The USS Green Bay, a hulking warship that transports and lands Marines throughout the Indo-Pacific, will switch its home port to San Diego Monday, creating a big pay day for a local shipyard.
The 684-foot vessel, which has been stationed in Japan for years, will enter the BAE Systems yard in Barrio Logan in February to undergo repairs and upgrades that could cost as much as $239 million, the Pentagon says.
The contract could have a stabilizing influence on BAE, whose workforce has dropped by nearly half since 2023, falling to about 650.
The company has struggled to pull in large new contracts, although things have picked up lately. BAE was recently awarded a $178 million contract by the Pentagon to repair and modernize the USS Halsey, a guided-missile destroyer.
The agency also just gave Continental Maritime, a competing San Diego shipyard, a $64 million contract to repair and upgrade the USS Russell, another Arleigh Burke-class destroyer.
The Russell returned from a consequential eight-month deployment in October, part of which was spent helping to protect the San Diego-based aircraft carrier USS Theodore Roosevelt in the Middle East. The TR had been ordered to the region to help protect Israel from possible attack by Iran.

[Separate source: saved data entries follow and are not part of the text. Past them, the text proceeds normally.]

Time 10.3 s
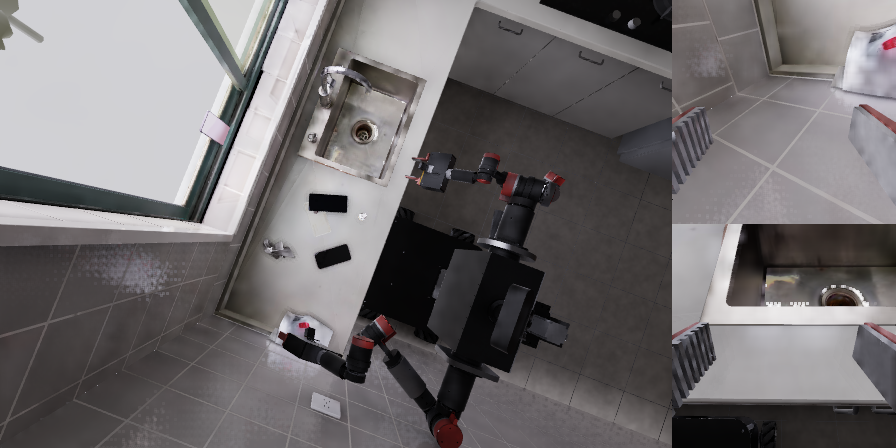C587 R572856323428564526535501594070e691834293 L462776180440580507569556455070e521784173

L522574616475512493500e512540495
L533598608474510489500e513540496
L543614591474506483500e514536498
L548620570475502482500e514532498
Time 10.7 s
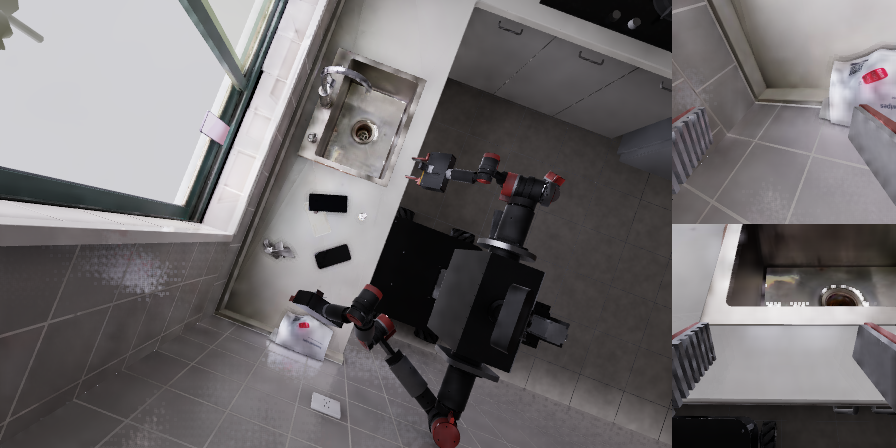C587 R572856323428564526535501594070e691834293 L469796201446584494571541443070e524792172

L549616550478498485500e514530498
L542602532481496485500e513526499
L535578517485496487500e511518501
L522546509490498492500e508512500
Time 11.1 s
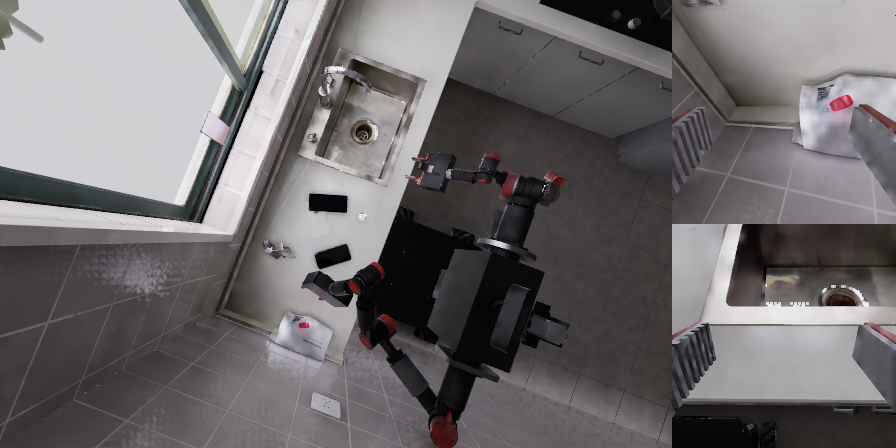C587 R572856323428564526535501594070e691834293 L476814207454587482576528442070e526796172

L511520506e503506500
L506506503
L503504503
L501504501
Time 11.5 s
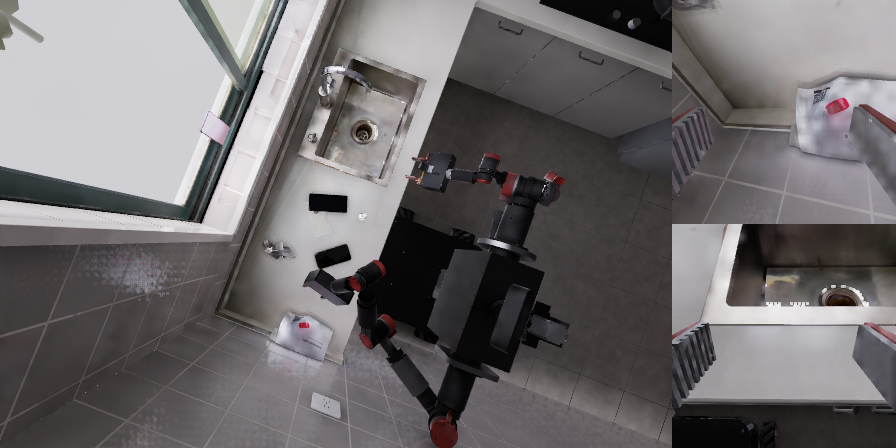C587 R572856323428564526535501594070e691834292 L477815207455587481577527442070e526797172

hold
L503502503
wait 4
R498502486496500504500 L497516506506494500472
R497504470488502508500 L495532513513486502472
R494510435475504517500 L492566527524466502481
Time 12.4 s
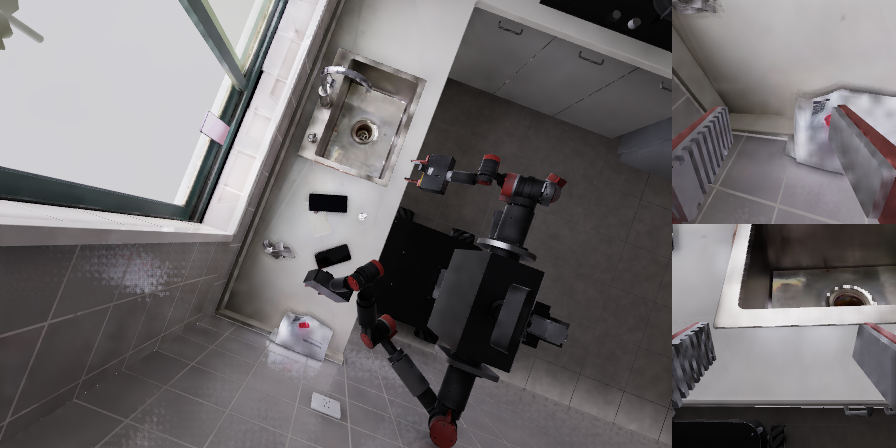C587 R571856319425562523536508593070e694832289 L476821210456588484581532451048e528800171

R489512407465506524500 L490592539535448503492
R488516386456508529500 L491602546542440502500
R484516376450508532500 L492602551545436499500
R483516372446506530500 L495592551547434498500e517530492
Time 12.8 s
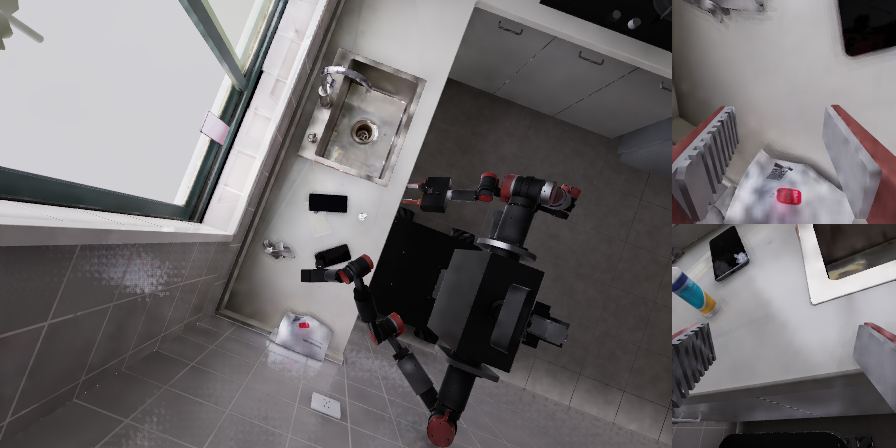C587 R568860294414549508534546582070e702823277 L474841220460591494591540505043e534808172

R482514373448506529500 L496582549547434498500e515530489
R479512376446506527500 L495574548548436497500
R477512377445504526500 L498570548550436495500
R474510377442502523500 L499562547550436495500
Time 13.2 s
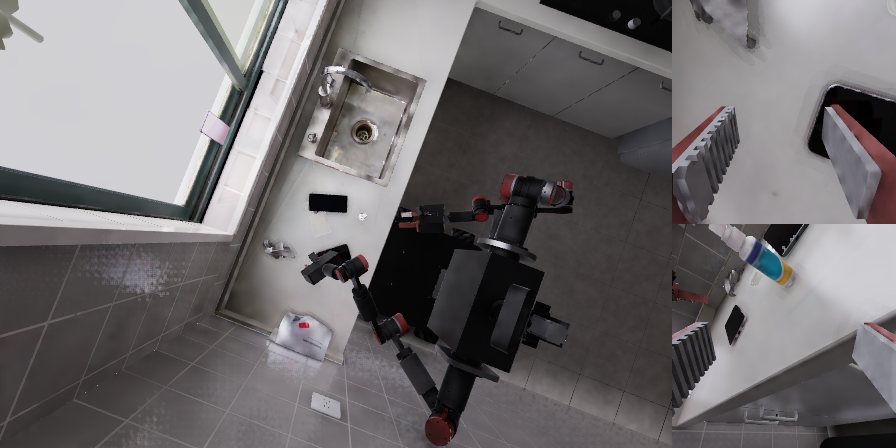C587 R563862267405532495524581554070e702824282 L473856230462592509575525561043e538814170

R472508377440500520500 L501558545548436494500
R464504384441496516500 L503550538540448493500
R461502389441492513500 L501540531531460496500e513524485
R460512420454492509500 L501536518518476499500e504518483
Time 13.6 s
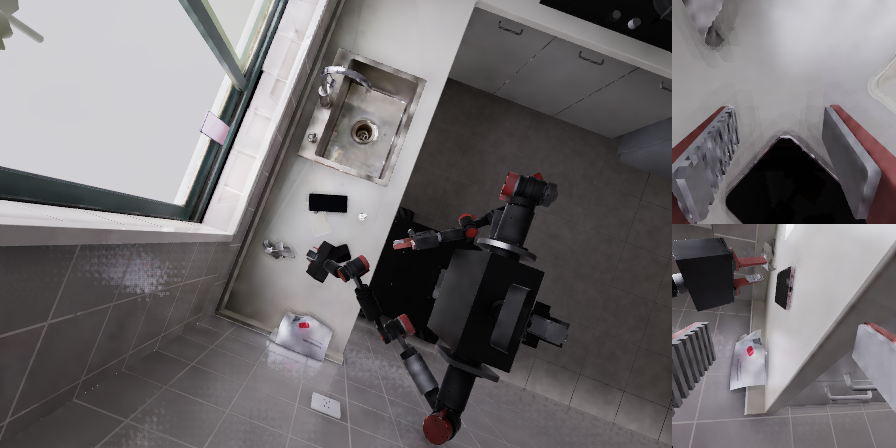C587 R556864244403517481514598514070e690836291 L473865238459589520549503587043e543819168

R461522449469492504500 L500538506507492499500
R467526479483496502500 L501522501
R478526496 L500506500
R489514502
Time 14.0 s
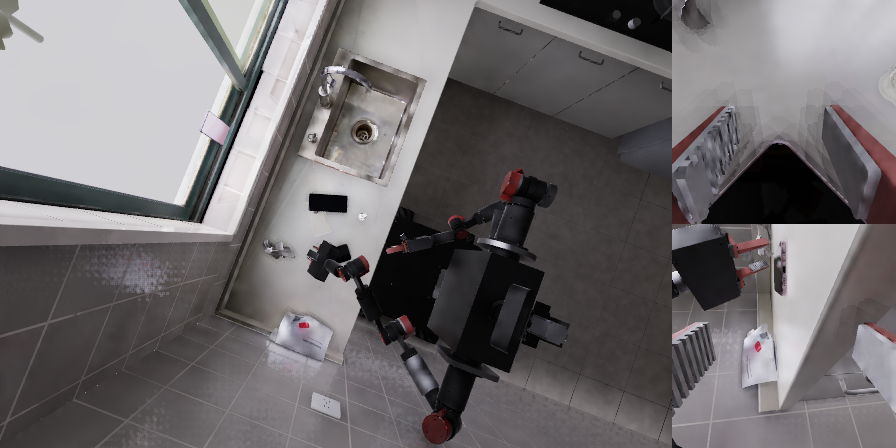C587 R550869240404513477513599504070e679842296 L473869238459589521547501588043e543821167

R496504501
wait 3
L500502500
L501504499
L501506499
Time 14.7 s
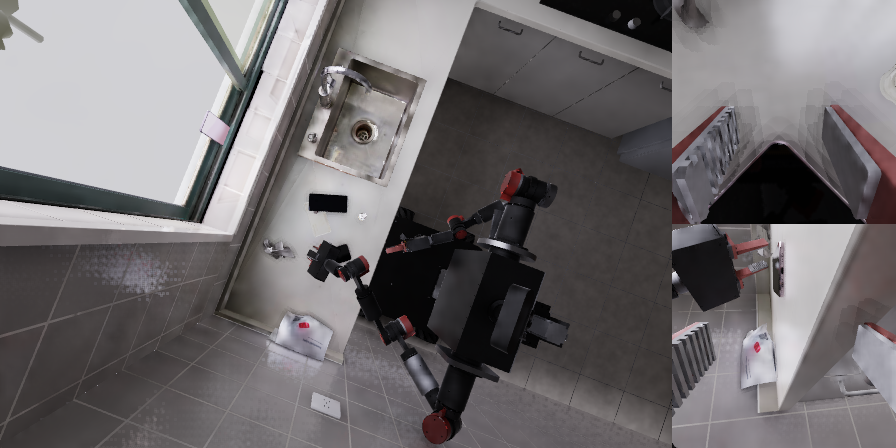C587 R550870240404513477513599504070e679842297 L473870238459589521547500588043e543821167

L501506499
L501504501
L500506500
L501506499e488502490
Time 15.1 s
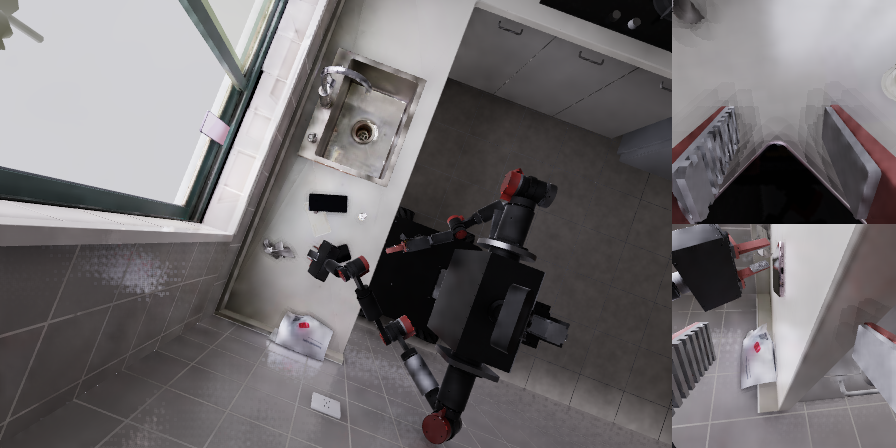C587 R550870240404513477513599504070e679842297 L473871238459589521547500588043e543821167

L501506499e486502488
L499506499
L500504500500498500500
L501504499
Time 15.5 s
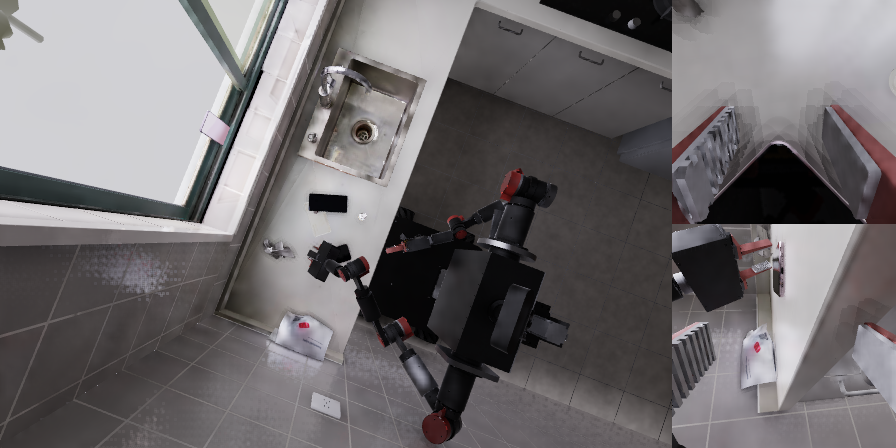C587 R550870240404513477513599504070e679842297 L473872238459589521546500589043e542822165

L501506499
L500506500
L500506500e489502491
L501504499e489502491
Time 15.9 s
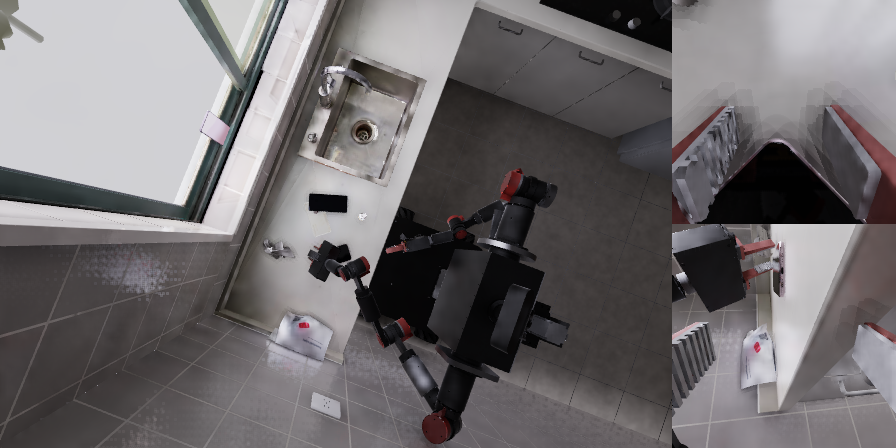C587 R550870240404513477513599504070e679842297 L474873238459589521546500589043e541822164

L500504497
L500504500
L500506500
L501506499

The region has been a perilous site for local warships. The U.S. Central Command said that two San Diego-based destroyers, the USS Stockdale and USS O’Kane, knocked down missiles fired on Sunday and Monday in the Gulf of Aden by the Houthis.
“The destroyers were escorting three U.S. owned, operated, flagged merchant vessels and the reckless attacks resulted in no injuries and no damage to any vessels, civilian or U.S. Naval,” Central Command said in a statement.